At Judicata, our thesis is that legal research requires a deep understanding of a relatively small number of documents (with respect to traditional "big data" magnitudes). Instead of a simple analysis of a large volume of documents, we must comprehend both individual documents and the entire corpus with high accuracy. Learn how Judicata uses a combination of artificial intelligence and human-computer hybrid techniques to help litigators find needles, yet understand the haystack.

"Who Will Archive the Archives? Thoughts about the Future of Web Archiving"
Michael Nelson, Associate Professor, Old Dominion University

Who Will Archive the Archives? Thoughts about the Future of Web Archiving"

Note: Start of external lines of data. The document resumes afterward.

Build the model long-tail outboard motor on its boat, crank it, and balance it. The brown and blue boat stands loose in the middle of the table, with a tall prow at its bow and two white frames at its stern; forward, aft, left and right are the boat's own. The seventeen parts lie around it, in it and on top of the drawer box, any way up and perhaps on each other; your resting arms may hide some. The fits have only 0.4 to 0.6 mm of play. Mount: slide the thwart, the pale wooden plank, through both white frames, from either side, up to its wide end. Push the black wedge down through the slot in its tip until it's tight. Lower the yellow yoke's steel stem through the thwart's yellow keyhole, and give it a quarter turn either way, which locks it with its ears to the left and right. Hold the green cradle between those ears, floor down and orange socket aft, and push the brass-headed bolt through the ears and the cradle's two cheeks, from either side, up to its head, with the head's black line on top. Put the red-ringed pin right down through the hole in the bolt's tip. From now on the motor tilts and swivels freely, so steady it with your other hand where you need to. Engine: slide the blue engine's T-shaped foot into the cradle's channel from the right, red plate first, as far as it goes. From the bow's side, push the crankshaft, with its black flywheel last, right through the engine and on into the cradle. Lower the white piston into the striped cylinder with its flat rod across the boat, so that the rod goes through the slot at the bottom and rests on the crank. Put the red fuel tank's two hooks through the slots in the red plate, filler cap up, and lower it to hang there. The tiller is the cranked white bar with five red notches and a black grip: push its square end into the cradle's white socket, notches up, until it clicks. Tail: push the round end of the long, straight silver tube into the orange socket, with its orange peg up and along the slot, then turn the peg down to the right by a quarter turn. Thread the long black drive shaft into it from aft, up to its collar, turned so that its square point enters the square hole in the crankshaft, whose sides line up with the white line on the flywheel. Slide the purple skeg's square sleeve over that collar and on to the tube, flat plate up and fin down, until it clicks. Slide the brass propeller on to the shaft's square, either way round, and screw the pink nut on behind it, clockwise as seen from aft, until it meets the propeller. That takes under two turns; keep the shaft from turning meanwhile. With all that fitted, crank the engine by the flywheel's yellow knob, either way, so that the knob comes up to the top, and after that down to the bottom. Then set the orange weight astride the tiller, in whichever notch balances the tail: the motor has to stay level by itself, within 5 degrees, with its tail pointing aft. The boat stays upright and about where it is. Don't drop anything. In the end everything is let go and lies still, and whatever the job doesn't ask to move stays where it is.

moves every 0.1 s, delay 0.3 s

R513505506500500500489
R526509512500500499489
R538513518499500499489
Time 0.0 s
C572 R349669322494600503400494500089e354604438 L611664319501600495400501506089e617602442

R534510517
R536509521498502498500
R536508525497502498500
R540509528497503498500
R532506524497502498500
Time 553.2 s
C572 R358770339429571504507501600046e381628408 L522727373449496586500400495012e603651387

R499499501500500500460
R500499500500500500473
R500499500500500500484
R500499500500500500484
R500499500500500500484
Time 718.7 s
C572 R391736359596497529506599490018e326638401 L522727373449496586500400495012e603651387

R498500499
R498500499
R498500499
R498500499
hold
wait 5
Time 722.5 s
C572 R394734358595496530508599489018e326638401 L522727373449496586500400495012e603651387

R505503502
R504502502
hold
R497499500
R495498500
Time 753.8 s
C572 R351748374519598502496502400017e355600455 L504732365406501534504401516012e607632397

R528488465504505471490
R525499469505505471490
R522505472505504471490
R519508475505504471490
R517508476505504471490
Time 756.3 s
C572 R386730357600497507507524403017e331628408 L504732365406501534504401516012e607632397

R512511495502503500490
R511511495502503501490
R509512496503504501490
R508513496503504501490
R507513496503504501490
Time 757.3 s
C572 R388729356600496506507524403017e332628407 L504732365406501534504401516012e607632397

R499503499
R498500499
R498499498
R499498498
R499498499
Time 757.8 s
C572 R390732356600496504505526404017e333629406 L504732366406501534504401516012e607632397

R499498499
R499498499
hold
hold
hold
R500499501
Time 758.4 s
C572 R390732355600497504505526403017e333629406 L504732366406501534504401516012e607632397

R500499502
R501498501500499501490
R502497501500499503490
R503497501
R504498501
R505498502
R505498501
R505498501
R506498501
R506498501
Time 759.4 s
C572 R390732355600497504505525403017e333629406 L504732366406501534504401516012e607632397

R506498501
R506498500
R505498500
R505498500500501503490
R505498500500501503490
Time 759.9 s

As more of our culture is encoded in the web, archiving the web becomes increasingly important. In our experience, when asked about web archiving, people often respond in one of two disappointingly uninformed ways: (1) "who would be interested in old web pages?"; and (2) "the Internet Archive already has every copy of every page ever created, so what's left to do?" Despite the yeoman's work of the Internet Archive, much remains to be done. Perhaps most importantly, much of the web is not archived. Because it is hard to generate a "representative sample" of the web, we sampled from four different sources and found that the percentage of the sample that was archived by at least one public web archive ranged from an encouraging 90% (sampled from dmoz.org) to a discouraging 16% (sampled from bit.ly). We have also discovered that the URLs we share via Twitter and Facebook are not as archivable as the URLs we use to build archive collections. In other words, what we save and what we share are fundamentally different. We are also interested in the integrity of the contents of the web archives. Because web pages are constructed with (sometimes hundreds of) embedded resources, many of the embedded resources are often missing or have been crawled sometimes years in the future or past relative to the root HTML page that embeds them. In summary, we cannot always trust that the page rendered from an archive represents what a user saw on the day the repository claims to have archived it.